Meteorologists use a number of models and data sources to track the forms and movements of clouds that may indicate severe storms. Therefore, it is difficult to observe all the storm’s formations, scientists are now turning to artificial intelligence AI for a better outcome to predict bad weather.
According to the scientific phys, a computer model is now available that can help meteorologists identify the potential severe storms more quickly and accurately, thanks to a team of researchers in Pennsylvania, AccuWeather Inc and Almeria University in Spain.
They developed a framework based on a type of artificial intelligence, which detects rotational movements in cloud satellite images that may not have been noticed.
Steve Wistar, senior forensic meteorologist at AccuWeather, said the presence of this tool to draw its attention to structures that could be threatened could help to create better predictions.
He explained that the best kind of prediction is that includes as much data as possible, as the atmosphere is endless complex, using models and data and analysis through AI, can take a quick look at the most complete form of the atmosphere.

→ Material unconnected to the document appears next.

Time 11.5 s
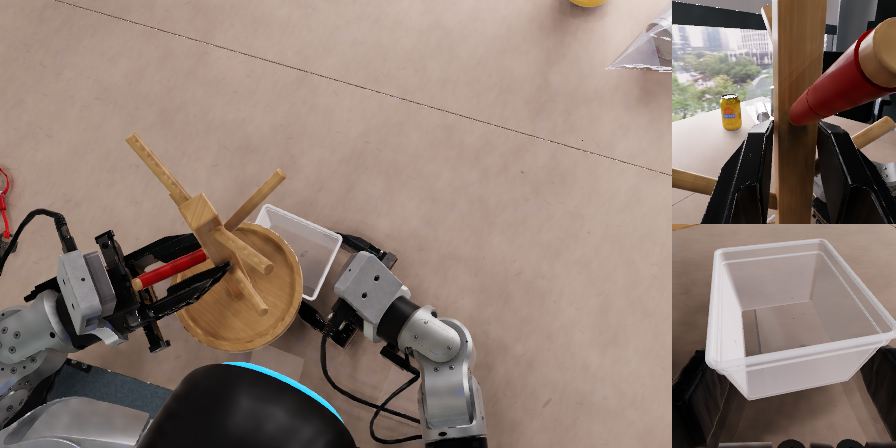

The test observed more than 50,000 weather satellite images in the United States, where experts identified patterns of clouds strongly linked to hurricane formation that could lead to severe climate events, including cold, thunderstorms, high winds and snowstorms.

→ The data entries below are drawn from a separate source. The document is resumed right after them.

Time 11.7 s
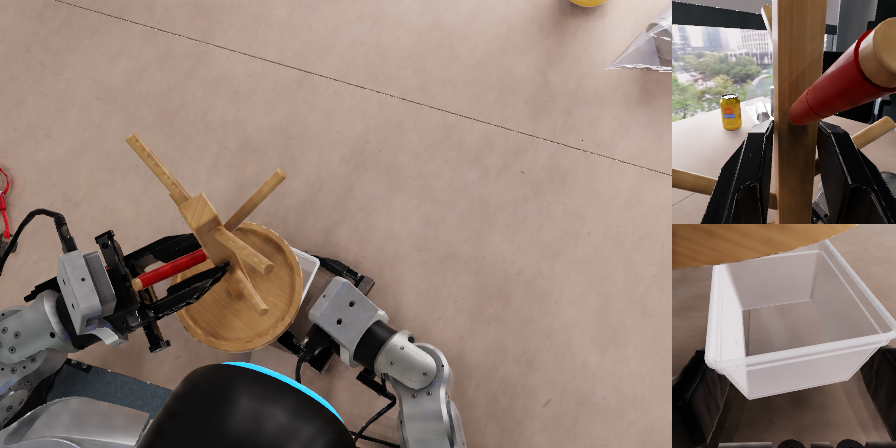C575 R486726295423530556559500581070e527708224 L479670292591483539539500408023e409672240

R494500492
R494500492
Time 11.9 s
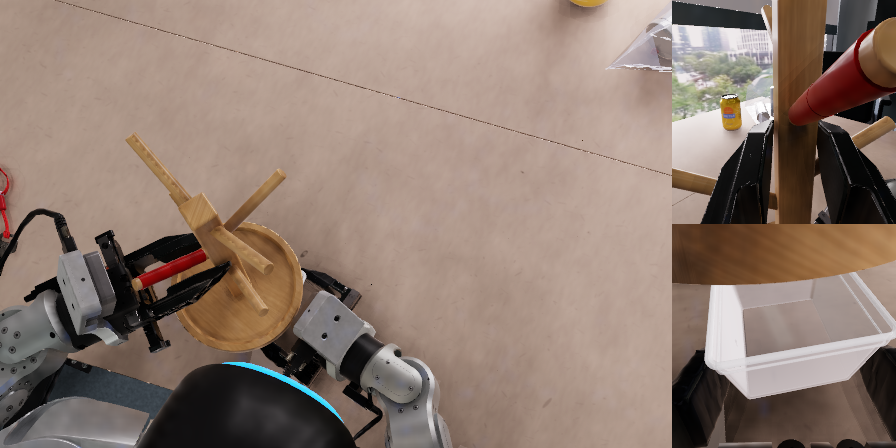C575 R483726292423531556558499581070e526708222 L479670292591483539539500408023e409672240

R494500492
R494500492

This project enhances earlier work between AccuWeather and a College of IST research group led by professor James Wang, who is the dissertation adviser of Zheng.
“We recognized when our collaboration began [with AccuWeather in 2010] that a significant challenge facing meteorologists and climatologists was in making sense of the vast and continually increasing amount of data generated by Earth observation satellites, radars and sensor networks,” said Wang. “It is essential to have computerized systems analyze with the help of artificial intelligence and learn from the data so we can provide timely and proper interpretation of the data in time-sensitive applications such as severe-weather forecasting.”